4 Good Habits of a Secured Business and What You Can Learn from Them
Hardly a day goes by without revelations in the media about the latest Business IT Security breach. Even the most prestigious organisations have had customer’s financial data stolen, subjected to ransomware, or simply seen their websites defaced.
As companies reacted to the pandemic, many paid less attention to Business IT Security. The cybercriminals have also moved online, with malware, DDoS, and ransomware attacks increasing in frequency and ferocity.
Even Government is susceptible. In South Africa, the Department of Justice had the personal data of about 1.4 Million people stolen. Later in the year, their systems were offline for several days after a ransomware attack.
In June, there was a major data leak at a major player in SA’s insurance industry. It was hit by a data breach in which bank account numbers and sensitive personal and financial information were compromised by a third party.
These are the major incidents we are aware of. There will be other unreported ones.
Prevention and Mitigation
What must IT do to beef up their Business IT Security and mitigate the effects of such attacks and recover to normal service levels as quickly as possible?
Four Good Habits include
-
People Management
Many pundits consider that the greatest threat to IT security lies between the keyboard and the chairback. People often see security as a hindrance and will attempt to circumvent it. They commit acts of omission and commission that cause security breaches.
The organisation needs robust and easily policed policies and procedures for desktop and user security. From Induction to Exit, users need regular reminding of policy and procedure and updates on the latest threats they may encounter.

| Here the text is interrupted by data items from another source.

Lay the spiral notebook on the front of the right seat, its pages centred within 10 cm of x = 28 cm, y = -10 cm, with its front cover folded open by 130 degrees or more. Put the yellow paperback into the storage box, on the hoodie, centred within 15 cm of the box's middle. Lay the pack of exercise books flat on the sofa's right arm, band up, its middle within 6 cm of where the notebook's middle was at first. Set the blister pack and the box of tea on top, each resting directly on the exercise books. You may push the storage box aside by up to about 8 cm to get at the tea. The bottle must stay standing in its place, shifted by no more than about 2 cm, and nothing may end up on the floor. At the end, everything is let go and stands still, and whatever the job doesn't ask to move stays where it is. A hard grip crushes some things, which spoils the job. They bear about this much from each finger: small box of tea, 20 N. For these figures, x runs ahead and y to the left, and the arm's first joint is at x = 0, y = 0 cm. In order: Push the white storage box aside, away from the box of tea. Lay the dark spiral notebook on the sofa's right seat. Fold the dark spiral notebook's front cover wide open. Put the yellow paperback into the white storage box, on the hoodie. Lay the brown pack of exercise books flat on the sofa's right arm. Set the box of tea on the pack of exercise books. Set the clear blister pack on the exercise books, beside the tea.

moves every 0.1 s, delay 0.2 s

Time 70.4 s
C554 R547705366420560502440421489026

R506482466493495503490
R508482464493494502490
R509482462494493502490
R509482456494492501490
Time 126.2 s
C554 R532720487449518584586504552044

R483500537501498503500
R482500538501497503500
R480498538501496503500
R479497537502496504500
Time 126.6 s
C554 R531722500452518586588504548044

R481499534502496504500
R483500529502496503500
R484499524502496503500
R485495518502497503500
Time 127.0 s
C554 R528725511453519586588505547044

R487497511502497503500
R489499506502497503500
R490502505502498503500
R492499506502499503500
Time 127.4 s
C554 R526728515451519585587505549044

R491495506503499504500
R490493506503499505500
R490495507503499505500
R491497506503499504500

For example, the FBI think that over 70% of all breaches happen following a phishing attack. Users need to be trained in recognising an attack and what to do if they suspect they have been attacked. Password security is an educational must.
-
Systems Management – Desktop and Central System Management
Desktop Management
Several things can be easily implemented here.
-
- LockdownThe most effective approach is to create standard desktop configurations which are rolled out to each desktop. The user cannot modify the system parameters, in particular, cannot install software and is restricted to only those applications that are necessary for them to carry out their job function.
- Malware ProtectionAll desktops must have an up to date copy of anti-malware software. It should be able to be centrally managed, pushing updates out to desktops. Pausing it or switching it off by the user should be prevented.
- Attached devicesUsers will attach devices to desktop and laptop computers to transfer personal and corporate data. These can be smart devices like smartphones, mobile data stores like flash drives and not so much nowadays, CDs or DVDs. Data transfer between the desktop and portable devices must be prevented.If possible and practical, unused USB ports should be disabled.
- Data TransferIn addition to physical devices, data can be transferred using public online data storage like OneDrive, DropBox and Google Drive. If users have unrestricted access to online data stores, this is an easy conduit to export confidential data and import malware.Access to these stores should be prevented. In some cases, Internet access should be restricted to known sites only.
In a similar vein, another transport vehicle for data theft and malware is email. Confidential data can leave the company in file attachments, and malware can come in via email.
Some organisations restrict users to a centrally maintained email address list and ban inbound and outbound attachments.
Central Systems Management
A discussion around central defences is beyond the scope of this document. However, the core systems must have industrial strength peripheral defences. Monitoring for potential attacks using a real-time network traffic monitor that identifies and alerts when finding unusual data patterns is one good example.
-
-
BYOD Threats
Remote access to systems and working from home mean that internal and external users can use devices of their choosing, rather than those specified and configure by IT. In most cases, users will not want their personal systems wiped and reinstalled with the corporate software environment. BYOD is a reality in many organisations.
The mechanisms for remote access must include anti-malware protection and be part of the overall security environment. Security is therefore applied at the corporate end, and restricting connection to using a VPN. The VPN will have a client component installed on the remote device. There will be an encrypted connection and secure password access to the client and to corporate assets.
-
Backup, Backup, Backup.
A very good, and absolutely essential habit is to keep secure backups of all systems and data.
Users have a tendency to forget to backup essential data stored on their desktops. Either force them to save to a network resource by configuring desktop applications appropriately, or take network backups of their systems overnight.
Often the quickest way to recover from a ransomware attack is to go to bare metal and reload entire systems from the latest clean backup.
An organisation needs robust, secure and ransomware-resistant backup procedures. One important point is to check the backups. It wouldn’t be the first time that a backup has been unusable.
The FBI says that the only secure system is one that has not been hacked yet. Hopefully, these hints will give some guidance on what will help create a secure environment.